Guillain-Barre syndrome (GBS) is a condition where the immune system damages the peripheral nervous system, leading to muscle weakness, loss of deep tendon reflexes, and sensory deprivation. GBS is typically triggered by a viral infection, or less commonly, can occur after surgery or vaccination. The diagnosis is usually done through clinical exclusion and supported by nerve conduction studies and CSF analysis. In severe cases, prompt treatment with intravenous immunoglobulins or plasmapheresis leads to functional recovery in most people.

For a thorough diagnosis, fatal familial insomnia should also be considered while diagnosing MoS, as both conditions present with agrypnia excitata. However, unlike MoS, fatal familial insomnia is a prion disease and noticeable structural brain abnormalities can usually be seen on MRI imaging.

What to expect with Morvan Syndrome

The course of Morvan syndrome, a rare neurological disorder, can significantly differ from person to person. Some patients might recover fully, while others could face life-threatening complications, even death. In some cases, the condition has been reported to improve on its own.

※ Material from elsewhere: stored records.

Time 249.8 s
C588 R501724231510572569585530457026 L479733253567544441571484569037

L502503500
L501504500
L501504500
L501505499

However, most patients need intensive treatment, primarily involving immunotherapy—a treatment method that helps boost the body’s immune system.

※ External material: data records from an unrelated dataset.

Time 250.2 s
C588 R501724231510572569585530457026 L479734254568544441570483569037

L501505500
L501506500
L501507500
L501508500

This immunotherapy commonly takes the form of plasma exchange—a therapeutic process that involves replacing the plasma in a person’s blood—and long-term immunosuppression, a treatment that reduces the body’s ability to reject a transplanted organ or fights diseases affecting the body’s immune system.

It’s important to note that Morvan syndrome can be a serious health threat due to severe disruptions in the body’s automatic functions, known as dysautonomia. Also, the condition often co-exists with a type of cancer called malignant thymoma, which makes it more severe. As a point of reference, 20% of Morvan syndrome patients in a 2012 case study died from the condition.

Possible Complications When Diagnosed with Morvan Syndrome

As noted earlier, carrying out a polysomnography (PSG), which is a sleep study, can often prove difficult for patients with MoS. This is usually because these patients might experience very little sleep or none at all. In some cases, they may also face difficulties cooperating with the study due to behavioral issues and encephalopathy, a type of brain disease.

Some patients exhibit unexpected throat muscle spasms during anesthesia, a phenomenon caused by neuromyotonia and hyperexcitability due to faulty potassium channels in the body. To reduce the chances of these spasms, it is recommended that local or regional anesthetics be used instead of general anesthesia. Further, it’s advisable to avoid using muscle-relaxing drugs whenever possible.

The main issues:

• Difficulty in performing polysomnography (PSG) due to little or no sleep.
• Difficulty in cooperation with PSG due to behavioral issues and encephalopathy.
• Laryngeal spasms or unexpected throat muscle spasms during anesthesia.
• The use of local/regional anesthetics over general anesthesia is recommended.
• Avoidance of muscle-relaxing drugs if possible.

Preventing Morvan Syndrome

Patients should understand that Morvan syndrome is a rare condition that can be mistaken for other diseases, and it can be linked to hidden types of cancer. It’s also important to know that Morvan syndrome, also known as MoS, tends to respond well to treatment, with some patients seeing a full recovery.

Caring for someone with MoS can be intensive, requiring a lot of support from unpaid caregivers such as family members or friends. Therapies like physical, occupational, and speech exercises can help to ease the load on these caregivers.

Before undergoing surgery or any procedure requiring general anesthesia, patients need to be aware of the risk of laryngospasm, which is a sudden tightening of the vocal cords. It’s crucial to discuss their Morvan syndrome with the doctor providing the anesthesia to reduce this risk.